「認知行動療法」(Cognitive behavioral therapy)とは、ものの見方や受け取り方など、認知に働きかけて気持ちを楽にする心理療法の一つです。
うつ病、パニック障害、強迫性障害、不眠症、薬物依存症、摂食障害、統合失調症などにおいて、科学的根拠に基づいた有効性が報告されています。
認知行動療法はオンラインのセッションでも効果があることがわかっていますが、対面することには患者とセラピスト間のつながりというメリットがあり、これがオンラインとは異なる治療効果を生む部分もあるというのがこれまで共通の認識でした。
しかし新しい研究で、セッションをオンラインで受けた人は対面で受けた人よりも効果を感じていることが明らかになりました。
サマリーをシェアします。
2020年、カナダ マックマスター大学のキャンディス・ルオ氏を筆頭著者とする、うつ病性障害における、対面型とオンライン型とによる認知行動療法の効果を比較した研究結果が発表されました。

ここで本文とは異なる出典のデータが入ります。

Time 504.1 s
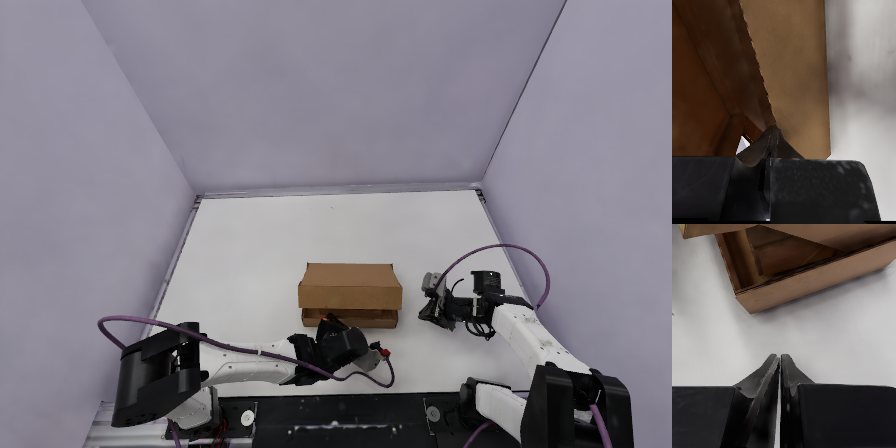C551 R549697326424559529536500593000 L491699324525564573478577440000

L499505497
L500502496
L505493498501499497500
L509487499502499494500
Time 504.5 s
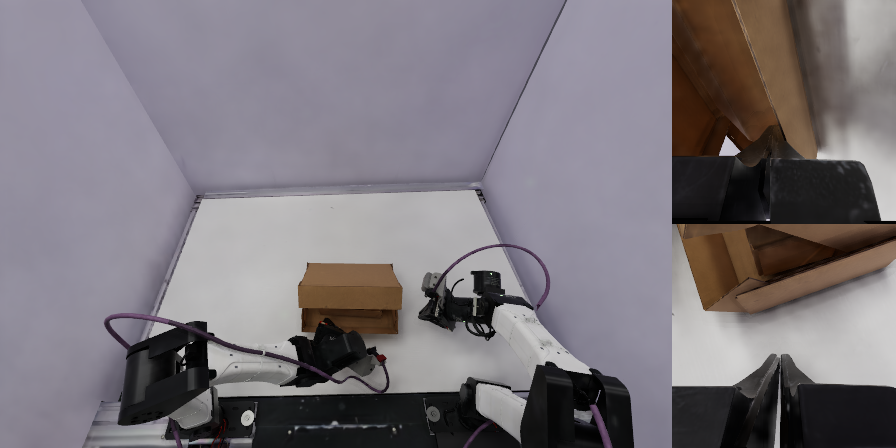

研究者たちは15年間にわたって6つの異なる国で実施された17件の認知行動療法について、オンラインセッションと対面セッションそれぞれの効果を体系的に分析しました。
結果、次のようなことがわかりました。
1、参加者の満足度については、対面でもオンラインでも有意な差は見られませんでした。
2、ところが予想に反して、認知行動療法をオンラインで受けた人は、対面で受けた人よりも症状の軽減が大きくなりました。

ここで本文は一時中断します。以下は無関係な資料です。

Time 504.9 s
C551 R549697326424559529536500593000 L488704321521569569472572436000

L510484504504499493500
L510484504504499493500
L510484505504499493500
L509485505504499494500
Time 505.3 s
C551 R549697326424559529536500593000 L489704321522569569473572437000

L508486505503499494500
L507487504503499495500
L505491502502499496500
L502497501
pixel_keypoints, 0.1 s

3、人々が自身の快適な空間で、必要な時にメンタルヘルスのケアに容易にアクセスすることは理にかなっています。
4、17件の研究は異質性が高いため、すべての結果について決定的な結論を得るまでには至りませんでした。
5、しかし私たちの研究結果は、オンラインセッションが対面型セッションと少なくとも同等の効果があることを示しています。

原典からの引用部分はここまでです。